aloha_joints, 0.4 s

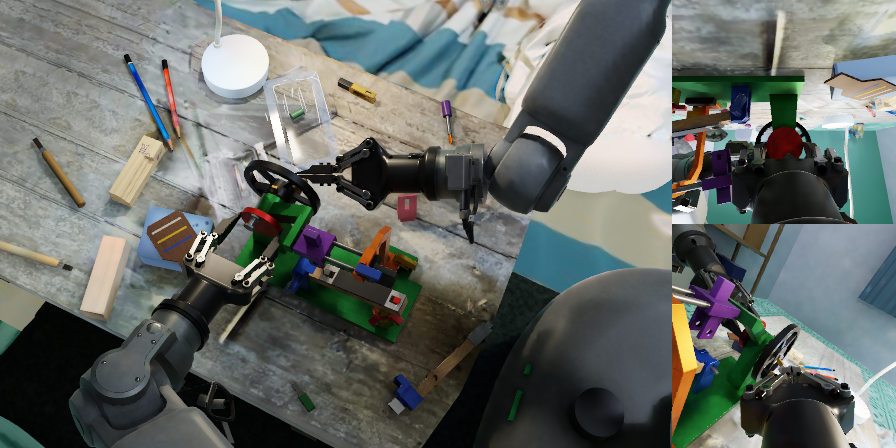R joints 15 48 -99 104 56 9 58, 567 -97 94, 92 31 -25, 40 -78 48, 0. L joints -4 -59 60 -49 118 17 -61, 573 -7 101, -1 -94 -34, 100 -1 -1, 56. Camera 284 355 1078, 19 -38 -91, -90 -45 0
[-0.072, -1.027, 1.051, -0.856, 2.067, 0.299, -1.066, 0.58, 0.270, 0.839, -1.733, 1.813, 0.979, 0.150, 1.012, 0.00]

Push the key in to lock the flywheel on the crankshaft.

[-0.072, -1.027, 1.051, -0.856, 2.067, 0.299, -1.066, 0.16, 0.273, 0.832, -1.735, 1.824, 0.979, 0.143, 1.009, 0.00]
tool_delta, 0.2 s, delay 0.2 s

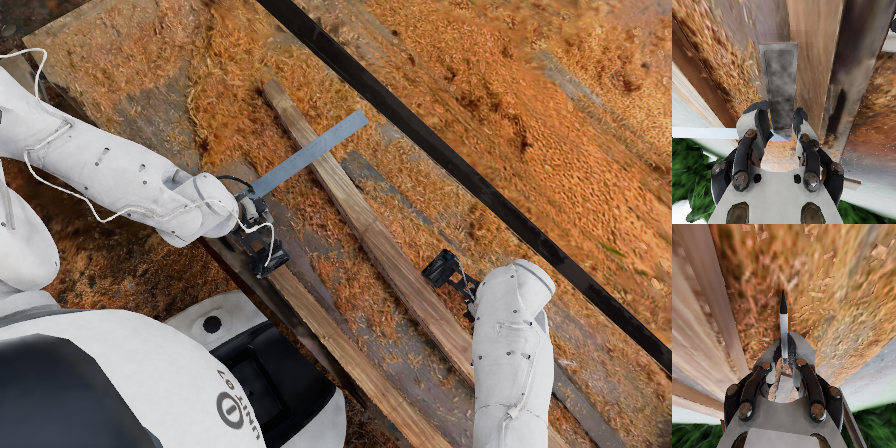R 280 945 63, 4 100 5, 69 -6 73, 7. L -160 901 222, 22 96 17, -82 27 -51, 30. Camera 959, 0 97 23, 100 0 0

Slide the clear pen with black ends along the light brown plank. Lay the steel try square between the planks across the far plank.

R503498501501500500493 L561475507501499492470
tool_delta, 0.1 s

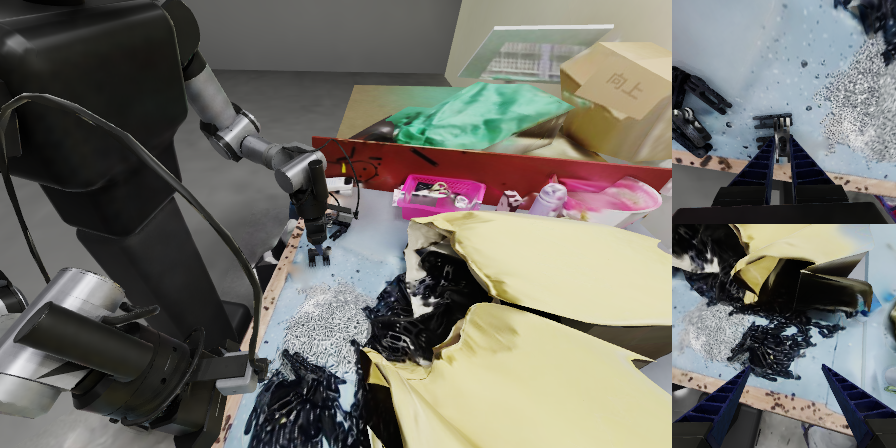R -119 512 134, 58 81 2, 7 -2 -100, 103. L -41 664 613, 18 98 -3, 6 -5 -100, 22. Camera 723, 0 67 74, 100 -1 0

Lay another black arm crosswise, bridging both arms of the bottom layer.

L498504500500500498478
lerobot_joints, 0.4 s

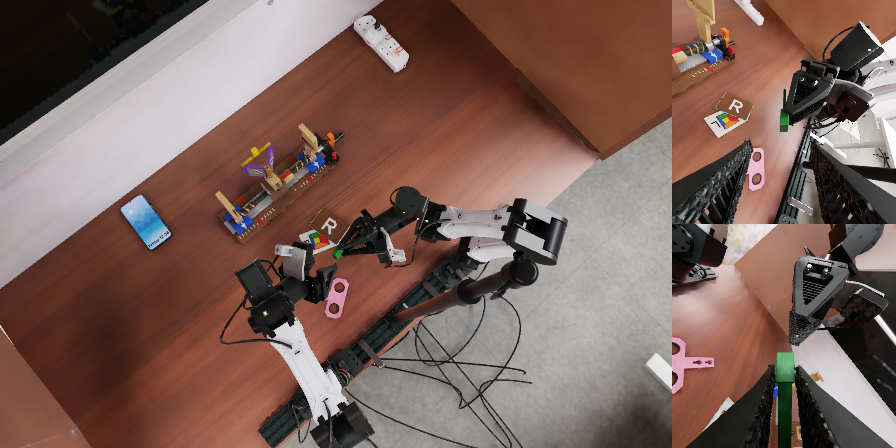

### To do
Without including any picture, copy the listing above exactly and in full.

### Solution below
aloha_joints, 0.4 s

R joints 15 48 -99 104 56 9 58, 567 -97 94, 92 31 -25, 40 -78 48, 0. L joints -4 -59 60 -49 118 17 -61, 573 -7 101, -1 -94 -34, 100 -1 -1, 56. Camera 284 355 1078, 19 -38 -91, -90 -45 0
[-0.072, -1.027, 1.051, -0.856, 2.067, 0.299, -1.066, 0.58, 0.270, 0.839, -1.733, 1.813, 0.979, 0.150, 1.012, 0.00]

Push the key in to lock the flywheel on the crankshaft.

[-0.072, -1.027, 1.051, -0.856, 2.067, 0.299, -1.066, 0.16, 0.273, 0.832, -1.735, 1.824, 0.979, 0.143, 1.009, 0.00]
tool_delta, 0.2 s, delay 0.2 s

R 280 945 63, 4 100 5, 69 -6 73, 7. L -160 901 222, 22 96 17, -82 27 -51, 30. Camera 959, 0 97 23, 100 0 0

Slide the clear pen with black ends along the light brown plank. Lay the steel try square between the planks across the far plank.

R503498501501500500493 L561475507501499492470
tool_delta, 0.1 s

R -119 512 134, 58 81 2, 7 -2 -100, 103. L -41 664 613, 18 98 -3, 6 -5 -100, 22. Camera 723, 0 67 74, 100 -1 0

Lay another black arm crosswise, bridging both arms of the bottom layer.

L498504500500500498478
lerobot_joints, 0.4 s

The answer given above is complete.